What is the reason for adding 1 to Y?
Y = Y + 1;
This is the code written to generate sine wave for DAC input .
clc; % Clear The Previous Points
Ns = 128; % Set The Number of Sample Points
RES = 12; % Set The DAC Resolution
OFFSET = 0; % Set An Offset Value For The DAC Output
%------------[ Calculate The Sample Points ]-------------
T = 0:((2*pi/(Ns-1))):(2*pi);
Y = sin(T);
Y = Y + 1;
Y = Y*((2^RES-1)-2*OFFSET)/(2+OFFSET);
Y = round(Y);
%--------------[ Print The Sample Points ]---------------
fprintf('%d, %d, %d, %d, %d, %d, %d, %d, %d, %d, %d, %d, %d, %d, %d, \n', Y);
Walter Roberson on 11 Jun 2021
Adding one transforms it from the range [-1 1] to [0 2] . Multiply by 2^12 to get a value in the range [0 4096] . Divide by 2 to get [0 2048]. Which is suitable for transmission over a digital interface using unsigned bits.
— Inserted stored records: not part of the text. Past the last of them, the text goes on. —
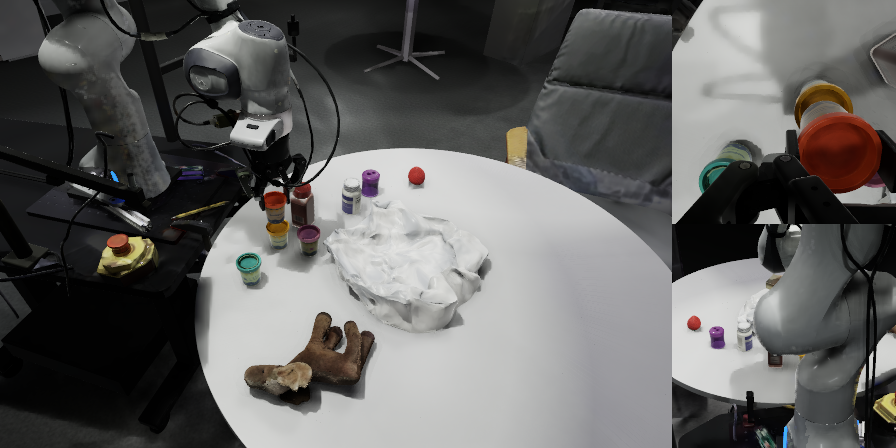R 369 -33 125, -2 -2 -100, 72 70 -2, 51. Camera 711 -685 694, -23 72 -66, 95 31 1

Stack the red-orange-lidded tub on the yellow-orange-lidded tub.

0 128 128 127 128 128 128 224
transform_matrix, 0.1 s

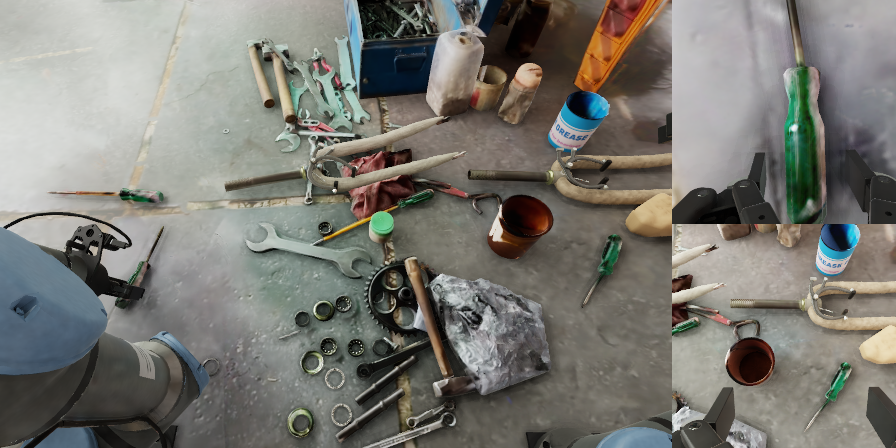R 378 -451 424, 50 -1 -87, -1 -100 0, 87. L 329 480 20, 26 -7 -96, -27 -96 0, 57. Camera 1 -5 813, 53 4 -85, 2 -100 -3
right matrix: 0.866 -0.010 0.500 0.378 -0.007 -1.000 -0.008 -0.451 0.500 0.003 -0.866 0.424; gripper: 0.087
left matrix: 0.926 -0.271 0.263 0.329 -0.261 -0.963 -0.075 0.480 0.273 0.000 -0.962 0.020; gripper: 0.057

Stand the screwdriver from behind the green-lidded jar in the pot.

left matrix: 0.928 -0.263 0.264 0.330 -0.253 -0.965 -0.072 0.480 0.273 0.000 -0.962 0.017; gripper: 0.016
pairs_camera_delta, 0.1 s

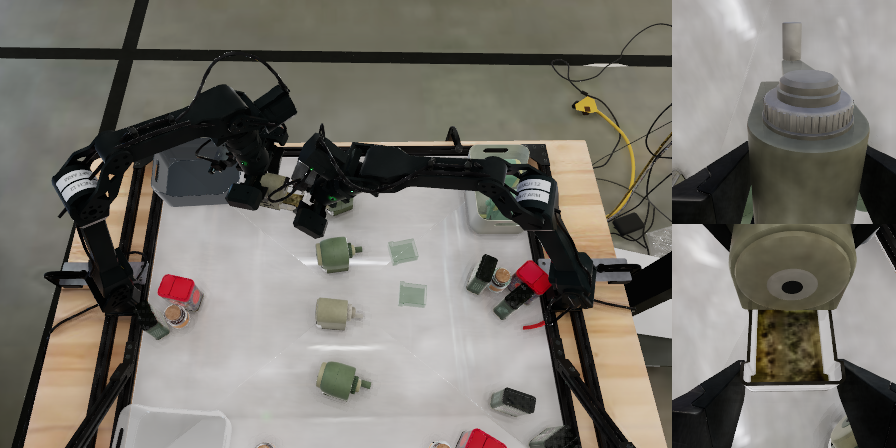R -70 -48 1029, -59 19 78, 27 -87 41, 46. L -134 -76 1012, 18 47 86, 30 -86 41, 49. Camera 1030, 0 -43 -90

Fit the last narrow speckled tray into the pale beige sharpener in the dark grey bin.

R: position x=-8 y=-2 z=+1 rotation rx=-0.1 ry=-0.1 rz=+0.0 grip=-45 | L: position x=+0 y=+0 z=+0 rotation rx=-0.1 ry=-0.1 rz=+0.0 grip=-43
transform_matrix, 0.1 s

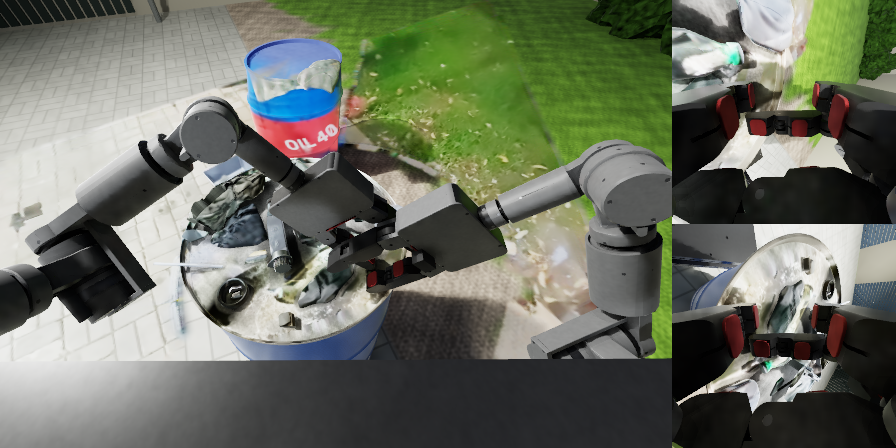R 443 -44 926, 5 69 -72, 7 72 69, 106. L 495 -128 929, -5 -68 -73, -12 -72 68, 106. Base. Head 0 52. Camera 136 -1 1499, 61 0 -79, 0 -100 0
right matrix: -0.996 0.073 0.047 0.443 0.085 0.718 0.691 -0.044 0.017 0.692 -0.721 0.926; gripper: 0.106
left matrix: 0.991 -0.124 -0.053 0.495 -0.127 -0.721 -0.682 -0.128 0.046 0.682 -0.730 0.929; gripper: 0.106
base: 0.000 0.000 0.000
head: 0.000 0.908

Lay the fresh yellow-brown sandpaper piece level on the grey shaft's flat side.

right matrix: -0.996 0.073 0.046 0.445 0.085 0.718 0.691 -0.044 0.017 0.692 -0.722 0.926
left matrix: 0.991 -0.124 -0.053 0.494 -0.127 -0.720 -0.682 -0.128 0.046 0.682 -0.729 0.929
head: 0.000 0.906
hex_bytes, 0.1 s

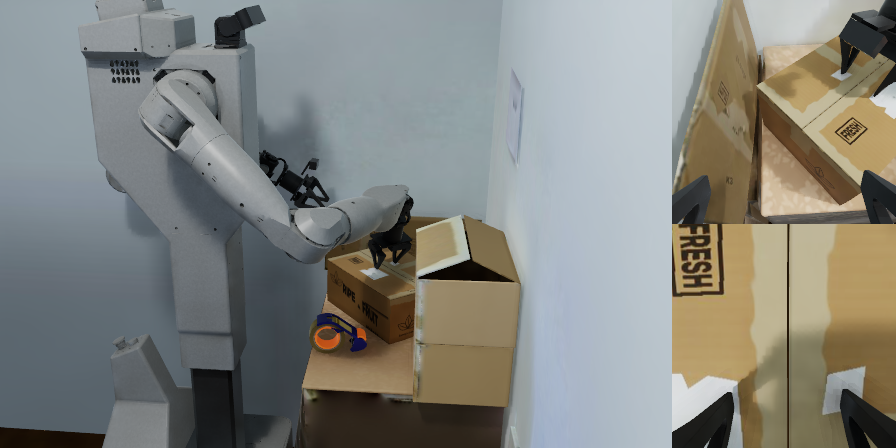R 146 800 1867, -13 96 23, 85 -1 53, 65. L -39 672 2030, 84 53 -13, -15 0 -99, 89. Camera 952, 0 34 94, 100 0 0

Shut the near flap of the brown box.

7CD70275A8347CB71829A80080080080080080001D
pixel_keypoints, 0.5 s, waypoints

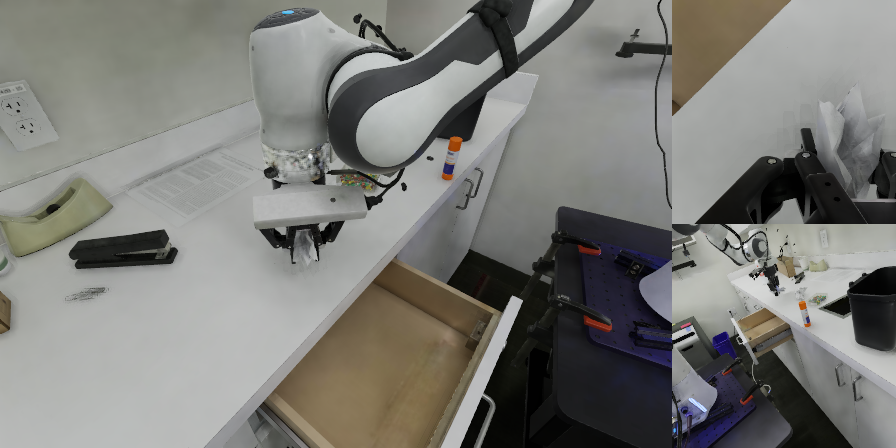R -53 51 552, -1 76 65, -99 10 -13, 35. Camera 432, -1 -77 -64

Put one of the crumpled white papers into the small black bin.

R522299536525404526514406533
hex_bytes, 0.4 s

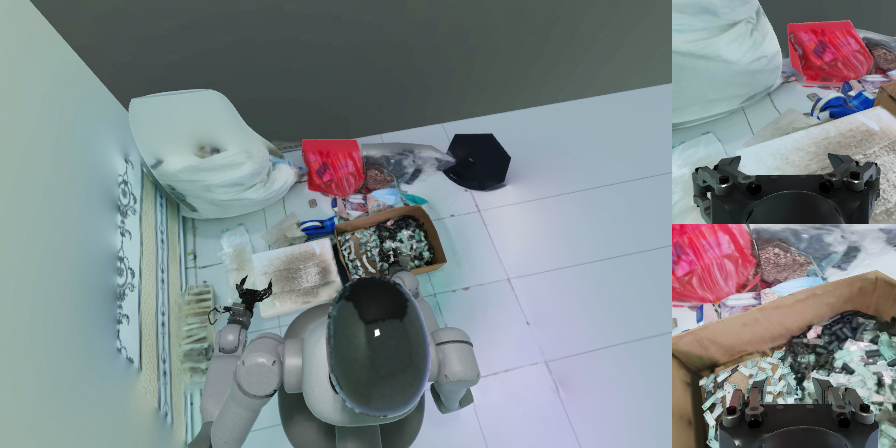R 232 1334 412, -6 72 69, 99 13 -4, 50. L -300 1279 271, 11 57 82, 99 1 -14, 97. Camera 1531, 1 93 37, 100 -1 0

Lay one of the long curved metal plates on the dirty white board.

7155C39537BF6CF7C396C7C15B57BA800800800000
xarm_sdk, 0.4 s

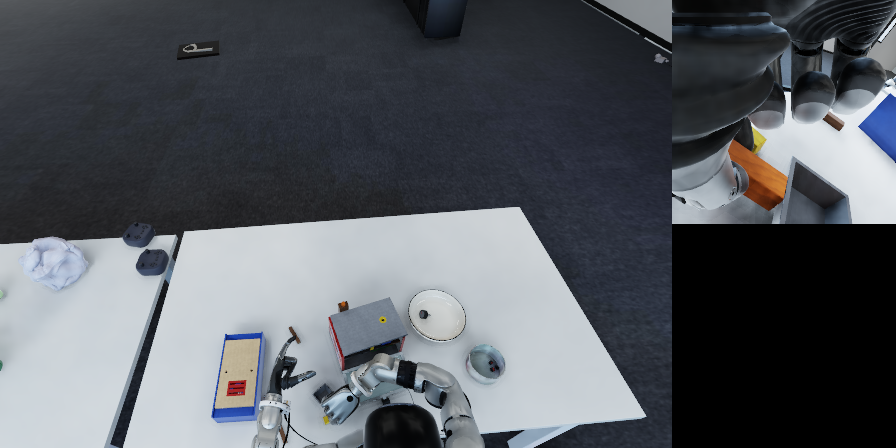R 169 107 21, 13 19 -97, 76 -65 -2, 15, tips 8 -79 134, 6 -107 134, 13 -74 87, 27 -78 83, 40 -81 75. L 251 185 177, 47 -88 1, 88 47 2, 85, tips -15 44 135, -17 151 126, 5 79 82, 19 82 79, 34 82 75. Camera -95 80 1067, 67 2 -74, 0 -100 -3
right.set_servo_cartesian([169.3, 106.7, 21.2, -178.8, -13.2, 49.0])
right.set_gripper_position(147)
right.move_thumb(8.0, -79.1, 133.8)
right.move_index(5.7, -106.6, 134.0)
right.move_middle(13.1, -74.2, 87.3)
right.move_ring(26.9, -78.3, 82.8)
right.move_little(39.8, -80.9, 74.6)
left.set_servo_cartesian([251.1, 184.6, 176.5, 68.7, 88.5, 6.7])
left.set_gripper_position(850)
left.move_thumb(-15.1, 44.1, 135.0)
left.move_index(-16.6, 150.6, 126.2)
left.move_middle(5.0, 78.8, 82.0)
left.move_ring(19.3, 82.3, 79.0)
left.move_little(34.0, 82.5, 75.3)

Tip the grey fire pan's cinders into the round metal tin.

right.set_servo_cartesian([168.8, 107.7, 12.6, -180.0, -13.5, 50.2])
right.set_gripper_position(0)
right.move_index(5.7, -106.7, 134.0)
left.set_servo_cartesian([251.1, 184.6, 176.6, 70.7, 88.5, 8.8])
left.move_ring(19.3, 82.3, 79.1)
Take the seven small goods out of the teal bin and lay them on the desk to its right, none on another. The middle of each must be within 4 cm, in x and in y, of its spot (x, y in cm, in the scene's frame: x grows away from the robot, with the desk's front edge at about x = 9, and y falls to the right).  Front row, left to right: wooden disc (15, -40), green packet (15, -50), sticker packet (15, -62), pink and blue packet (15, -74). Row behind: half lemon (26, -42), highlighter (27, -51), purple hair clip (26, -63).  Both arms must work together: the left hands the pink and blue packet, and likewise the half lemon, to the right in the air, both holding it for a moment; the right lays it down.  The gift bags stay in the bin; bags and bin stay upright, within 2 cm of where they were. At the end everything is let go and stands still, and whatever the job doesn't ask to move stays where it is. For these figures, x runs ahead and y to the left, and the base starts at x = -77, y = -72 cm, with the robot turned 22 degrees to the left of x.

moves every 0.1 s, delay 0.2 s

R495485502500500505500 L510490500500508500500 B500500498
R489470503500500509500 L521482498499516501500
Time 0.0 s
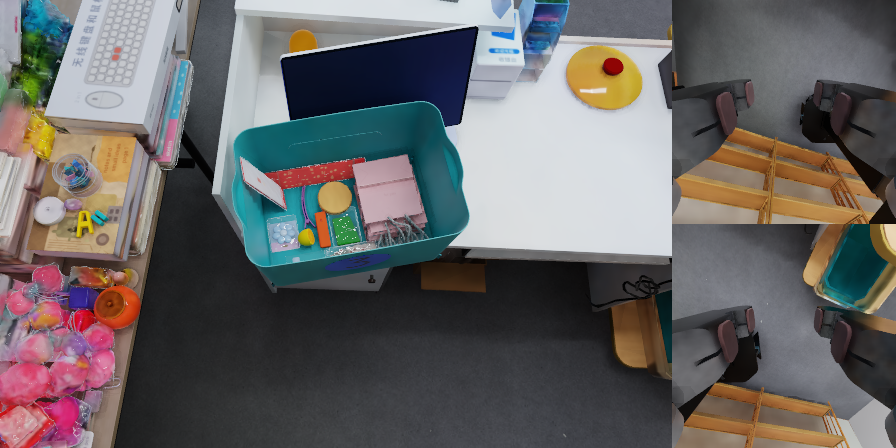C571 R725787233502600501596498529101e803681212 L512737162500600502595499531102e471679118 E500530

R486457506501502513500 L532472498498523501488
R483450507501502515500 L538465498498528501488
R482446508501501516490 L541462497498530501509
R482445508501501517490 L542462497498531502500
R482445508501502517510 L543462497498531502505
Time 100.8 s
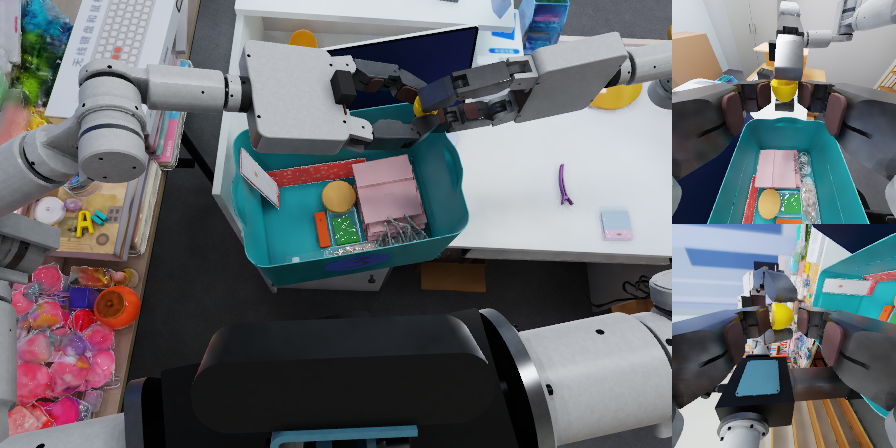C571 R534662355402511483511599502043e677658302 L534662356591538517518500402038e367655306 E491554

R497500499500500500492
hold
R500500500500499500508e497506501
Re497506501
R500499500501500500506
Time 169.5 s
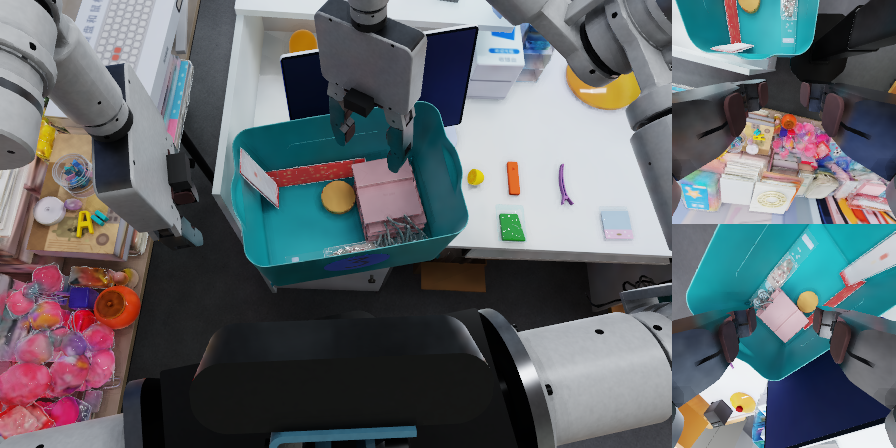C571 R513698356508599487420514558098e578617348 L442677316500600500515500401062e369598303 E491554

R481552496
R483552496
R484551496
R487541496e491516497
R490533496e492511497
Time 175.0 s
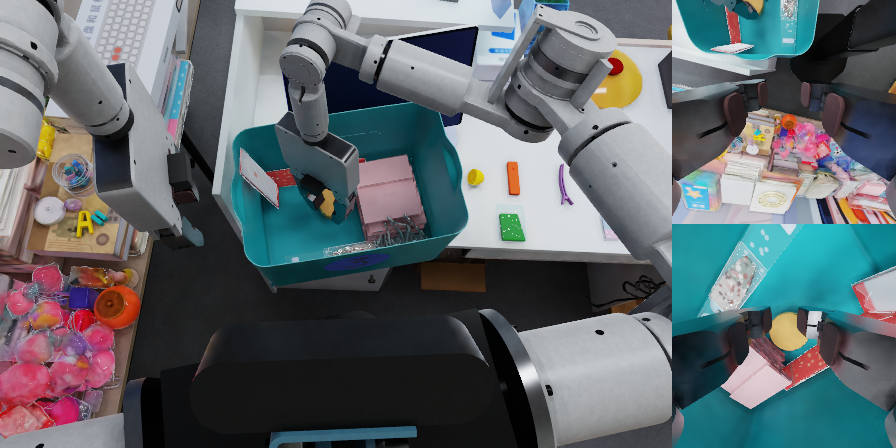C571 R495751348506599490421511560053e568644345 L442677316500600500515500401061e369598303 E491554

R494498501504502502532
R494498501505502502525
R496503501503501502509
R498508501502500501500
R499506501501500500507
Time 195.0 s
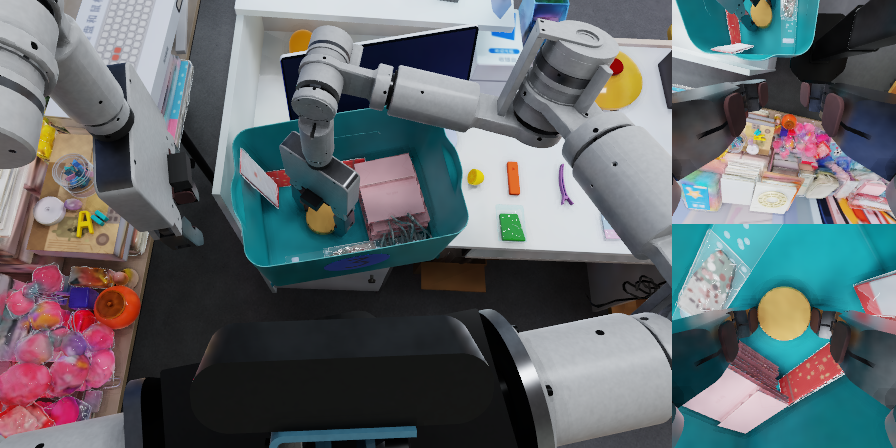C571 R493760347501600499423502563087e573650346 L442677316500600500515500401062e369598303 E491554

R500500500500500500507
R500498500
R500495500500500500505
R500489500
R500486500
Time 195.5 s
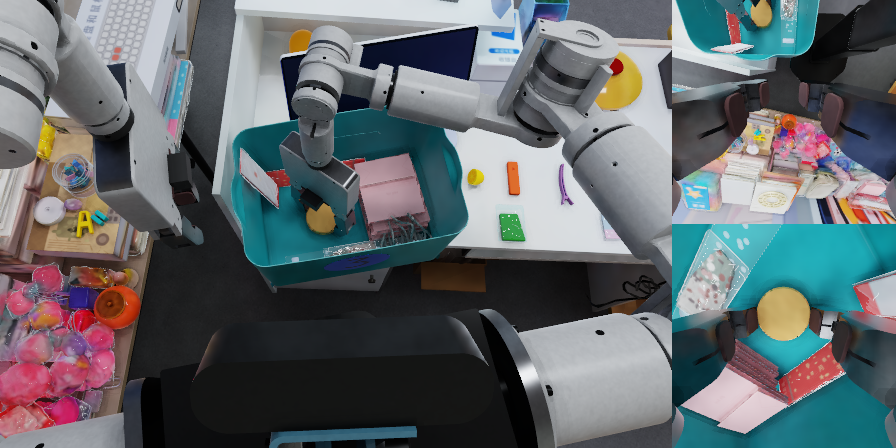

(The way they use OFFSET looks a bit dubious to me though. But it doesn't affect anything when OFFSET is 0.)
If 1 were not added to y then you would start having to transmit values in the range [-2048 2048], and then you would start having to argue about which of the three major representations you use for negative values.